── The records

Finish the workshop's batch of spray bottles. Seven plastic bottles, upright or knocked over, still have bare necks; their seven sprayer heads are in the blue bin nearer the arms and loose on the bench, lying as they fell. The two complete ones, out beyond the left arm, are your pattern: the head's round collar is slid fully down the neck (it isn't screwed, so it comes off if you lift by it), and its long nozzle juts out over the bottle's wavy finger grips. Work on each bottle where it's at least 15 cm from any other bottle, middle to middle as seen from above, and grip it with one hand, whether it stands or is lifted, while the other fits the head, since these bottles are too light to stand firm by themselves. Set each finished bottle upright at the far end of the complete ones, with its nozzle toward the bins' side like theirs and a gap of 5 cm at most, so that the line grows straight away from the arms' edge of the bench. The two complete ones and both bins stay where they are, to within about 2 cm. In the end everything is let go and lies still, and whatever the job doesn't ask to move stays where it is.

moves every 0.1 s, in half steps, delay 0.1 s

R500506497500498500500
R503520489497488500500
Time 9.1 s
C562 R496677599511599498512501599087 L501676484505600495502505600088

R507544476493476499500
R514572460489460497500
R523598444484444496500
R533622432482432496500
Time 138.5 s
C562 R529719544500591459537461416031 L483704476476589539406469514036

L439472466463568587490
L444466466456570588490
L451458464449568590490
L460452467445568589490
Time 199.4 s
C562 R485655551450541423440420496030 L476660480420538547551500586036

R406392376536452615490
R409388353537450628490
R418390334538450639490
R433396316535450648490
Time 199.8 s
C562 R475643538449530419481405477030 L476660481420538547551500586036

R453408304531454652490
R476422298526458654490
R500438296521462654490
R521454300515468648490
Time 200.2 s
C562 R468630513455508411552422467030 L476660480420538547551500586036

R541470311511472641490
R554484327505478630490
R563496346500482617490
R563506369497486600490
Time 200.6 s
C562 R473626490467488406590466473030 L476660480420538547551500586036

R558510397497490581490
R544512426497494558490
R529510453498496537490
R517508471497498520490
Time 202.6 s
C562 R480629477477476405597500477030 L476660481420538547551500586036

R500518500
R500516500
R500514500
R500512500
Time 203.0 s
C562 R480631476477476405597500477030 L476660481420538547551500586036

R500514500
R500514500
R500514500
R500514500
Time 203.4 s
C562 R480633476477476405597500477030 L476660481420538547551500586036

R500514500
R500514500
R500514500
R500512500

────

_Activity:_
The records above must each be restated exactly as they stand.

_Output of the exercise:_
Finish the workshop's batch of spray bottles. Seven plastic bottles, upright or knocked over, still have bare necks; their seven sprayer heads are in the blue bin nearer the arms and loose on the bench, lying as they fell. The two complete ones, out beyond the left arm, are your pattern: the head's round collar is slid fully down the neck (it isn't screwed, so it comes off if you lift by it), and its long nozzle juts out over the bottle's wavy finger grips. Work on each bottle where it's at least 15 cm from any other bottle, middle to middle as seen from above, and grip it with one hand, whether it stands or is lifted, while the other fits the head, since these bottles are too light to stand firm by themselves. Set each finished bottle upright at the far end of the complete ones, with its nozzle toward the bins' side like theirs and a gap of 5 cm at most, so that the line grows straight away from the arms' edge of the bench. The two complete ones and both bins stay where they are, to within about 2 cm. In the end everything is let go and lies still, and whatever the job doesn't ask to move stays where it is.

moves every 0.1 s, in half steps, delay 0.1 s

R500506497500498500500
R503520489497488500500
Time 9.1 s
C562 R496677599511599498512501599087 L501676484505600495502505600088

R507544476493476499500
R514572460489460497500
R523598444484444496500
R533622432482432496500
Time 138.5 s
C562 R529719544500591459537461416031 L483704476476589539406469514036

L439472466463568587490
L444466466456570588490
L451458464449568590490
L460452467445568589490
Time 199.4 s
C562 R485655551450541423440420496030 L476660480420538547551500586036

R406392376536452615490
R409388353537450628490
R418390334538450639490
R433396316535450648490
Time 199.8 s
C562 R475643538449530419481405477030 L476660481420538547551500586036

R453408304531454652490
R476422298526458654490
R500438296521462654490
R521454300515468648490
Time 200.2 s
C562 R468630513455508411552422467030 L476660480420538547551500586036

R541470311511472641490
R554484327505478630490
R563496346500482617490
R563506369497486600490
Time 200.6 s
C562 R473626490467488406590466473030 L476660480420538547551500586036

R558510397497490581490
R544512426497494558490
R529510453498496537490
R517508471497498520490
Time 202.6 s
C562 R480629477477476405597500477030 L476660481420538547551500586036

R500518500
R500516500
R500514500
R500512500
Time 203.0 s
C562 R480631476477476405597500477030 L476660481420538547551500586036

R500514500
R500514500
R500514500
R500514500
Time 203.4 s
C562 R480633476477476405597500477030 L476660481420538547551500586036

R500514500
R500514500
R500514500
R500512500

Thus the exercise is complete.